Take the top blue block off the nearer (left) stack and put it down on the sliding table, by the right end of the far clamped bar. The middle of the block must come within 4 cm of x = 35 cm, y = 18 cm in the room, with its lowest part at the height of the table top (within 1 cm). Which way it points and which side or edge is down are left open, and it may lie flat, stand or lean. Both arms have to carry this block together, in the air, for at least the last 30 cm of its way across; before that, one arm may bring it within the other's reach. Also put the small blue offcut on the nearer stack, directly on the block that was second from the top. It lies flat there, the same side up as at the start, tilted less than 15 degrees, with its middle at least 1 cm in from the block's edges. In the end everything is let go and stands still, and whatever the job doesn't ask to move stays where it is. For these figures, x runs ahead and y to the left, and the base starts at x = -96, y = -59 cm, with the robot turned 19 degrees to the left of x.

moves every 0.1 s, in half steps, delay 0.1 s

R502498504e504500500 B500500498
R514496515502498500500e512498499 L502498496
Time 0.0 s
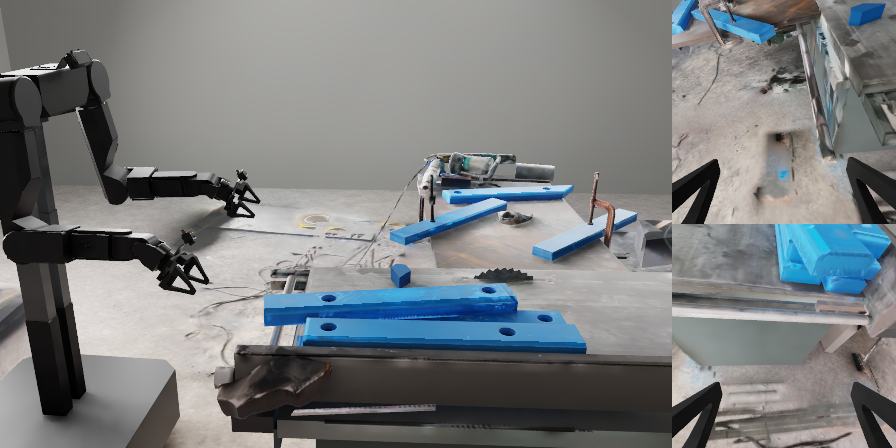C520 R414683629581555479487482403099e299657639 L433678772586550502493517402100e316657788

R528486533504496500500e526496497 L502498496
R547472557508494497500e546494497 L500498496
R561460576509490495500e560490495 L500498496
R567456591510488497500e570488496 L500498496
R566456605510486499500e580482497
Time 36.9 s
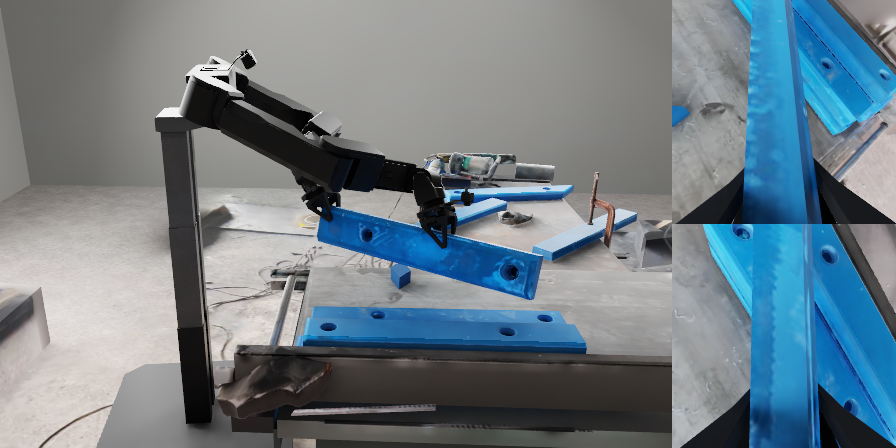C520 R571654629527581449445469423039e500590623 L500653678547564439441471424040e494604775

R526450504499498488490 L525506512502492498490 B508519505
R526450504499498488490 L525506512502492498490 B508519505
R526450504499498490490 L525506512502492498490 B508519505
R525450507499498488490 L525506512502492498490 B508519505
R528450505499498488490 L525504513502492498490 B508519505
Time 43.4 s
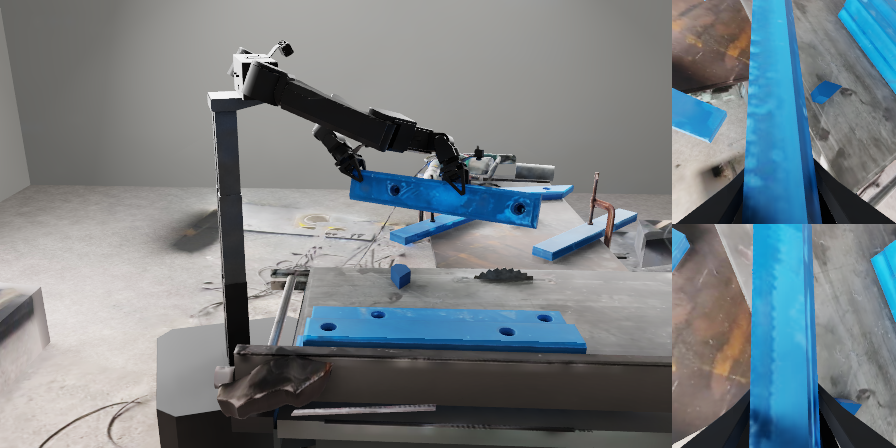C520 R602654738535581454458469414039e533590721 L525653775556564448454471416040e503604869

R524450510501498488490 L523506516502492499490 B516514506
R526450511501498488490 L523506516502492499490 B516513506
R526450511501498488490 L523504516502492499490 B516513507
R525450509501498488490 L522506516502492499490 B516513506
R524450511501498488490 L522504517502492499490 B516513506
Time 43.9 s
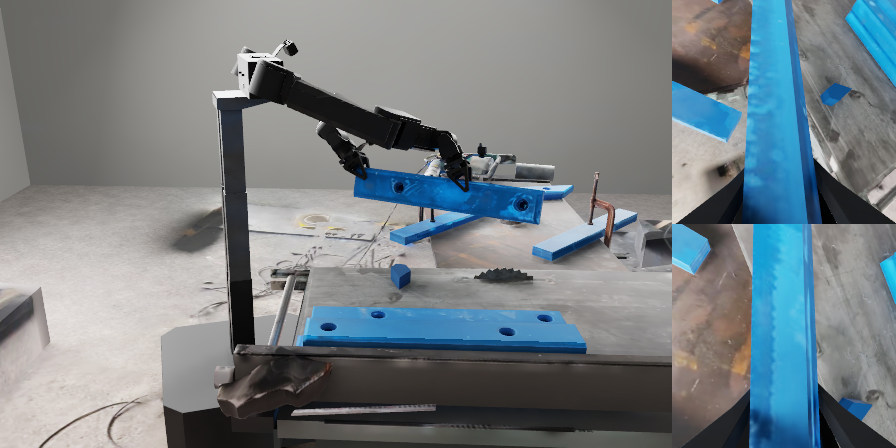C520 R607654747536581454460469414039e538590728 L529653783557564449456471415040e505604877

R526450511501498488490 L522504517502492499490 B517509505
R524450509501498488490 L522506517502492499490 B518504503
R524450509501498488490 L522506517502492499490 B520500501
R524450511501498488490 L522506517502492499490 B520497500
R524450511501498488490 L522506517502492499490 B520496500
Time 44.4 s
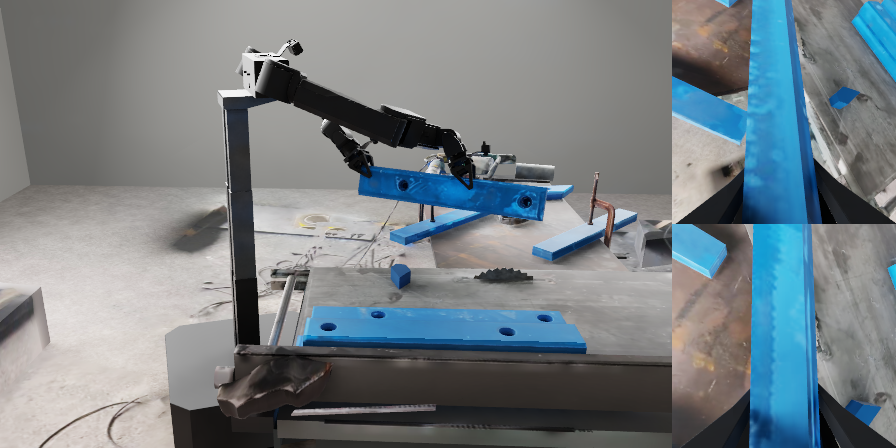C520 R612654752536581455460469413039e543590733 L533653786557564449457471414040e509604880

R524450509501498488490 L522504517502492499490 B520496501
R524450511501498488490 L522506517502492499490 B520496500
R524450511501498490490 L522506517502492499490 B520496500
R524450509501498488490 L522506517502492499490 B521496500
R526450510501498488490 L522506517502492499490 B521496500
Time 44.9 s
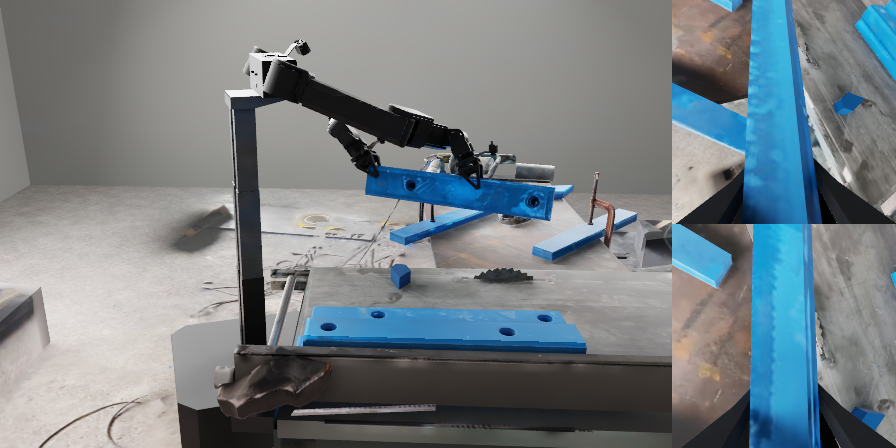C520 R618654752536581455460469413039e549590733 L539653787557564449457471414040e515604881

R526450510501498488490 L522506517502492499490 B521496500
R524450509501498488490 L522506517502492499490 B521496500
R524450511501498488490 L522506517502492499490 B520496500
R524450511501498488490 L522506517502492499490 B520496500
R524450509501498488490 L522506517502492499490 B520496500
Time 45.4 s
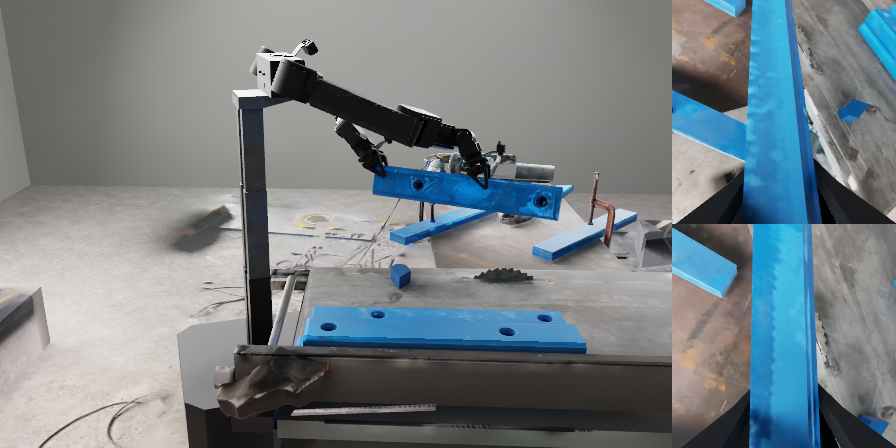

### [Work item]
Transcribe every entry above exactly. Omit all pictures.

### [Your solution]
Take the top blue block off the nearer (left) stack and put it down on the sliding table, by the right end of the far clamped bar. The middle of the block must come within 4 cm of x = 35 cm, y = 18 cm in the room, with its lowest part at the height of the table top (within 1 cm). Which way it points and which side or edge is down are left open, and it may lie flat, stand or lean. Both arms have to carry this block together, in the air, for at least the last 30 cm of its way across; before that, one arm may bring it within the other's reach. Also put the small blue offcut on the nearer stack, directly on the block that was second from the top. It lies flat there, the same side up as at the start, tilted less than 15 degrees, with its middle at least 1 cm in from the block's edges. In the end everything is let go and stands still, and whatever the job doesn't ask to move stays where it is. For these figures, x runs ahead and y to the left, and the base starts at x = -96, y = -59 cm, with the robot turned 19 degrees to the left of x.

moves every 0.1 s, in half steps, delay 0.1 s

R502498504e504500500 B500500498
R514496515502498500500e512498499 L502498496
Time 0.0 s
C520 R414683629581555479487482403099e299657639 L433678772586550502493517402100e316657788

R528486533504496500500e526496497 L502498496
R547472557508494497500e546494497 L500498496
R561460576509490495500e560490495 L500498496
R567456591510488497500e570488496 L500498496
R566456605510486499500e580482497
Time 36.9 s
C520 R571654629527581449445469423039e500590623 L500653678547564439441471424040e494604775

R526450504499498488490 L525506512502492498490 B508519505
R526450504499498488490 L525506512502492498490 B508519505
R526450504499498490490 L525506512502492498490 B508519505
R525450507499498488490 L525506512502492498490 B508519505
R528450505499498488490 L525504513502492498490 B508519505
Time 43.4 s
C520 R602654738535581454458469414039e533590721 L525653775556564448454471416040e503604869

R524450510501498488490 L523506516502492499490 B516514506
R526450511501498488490 L523506516502492499490 B516513506
R526450511501498488490 L523504516502492499490 B516513507
R525450509501498488490 L522506516502492499490 B516513506
R524450511501498488490 L522504517502492499490 B516513506
Time 43.9 s
C520 R607654747536581454460469414039e538590728 L529653783557564449456471415040e505604877

R526450511501498488490 L522504517502492499490 B517509505
R524450509501498488490 L522506517502492499490 B518504503
R524450509501498488490 L522506517502492499490 B520500501
R524450511501498488490 L522506517502492499490 B520497500
R524450511501498488490 L522506517502492499490 B520496500
Time 44.4 s
C520 R612654752536581455460469413039e543590733 L533653786557564449457471414040e509604880

R524450509501498488490 L522504517502492499490 B520496501
R524450511501498488490 L522506517502492499490 B520496500
R524450511501498490490 L522506517502492499490 B520496500
R524450509501498488490 L522506517502492499490 B521496500
R526450510501498488490 L522506517502492499490 B521496500
Time 44.9 s
C520 R618654752536581455460469413039e549590733 L539653787557564449457471414040e515604881

R526450510501498488490 L522506517502492499490 B521496500
R524450509501498488490 L522506517502492499490 B521496500
R524450511501498488490 L522506517502492499490 B520496500
R524450511501498488490 L522506517502492499490 B520496500
R524450509501498488490 L522506517502492499490 B520496500
Time 45.4 s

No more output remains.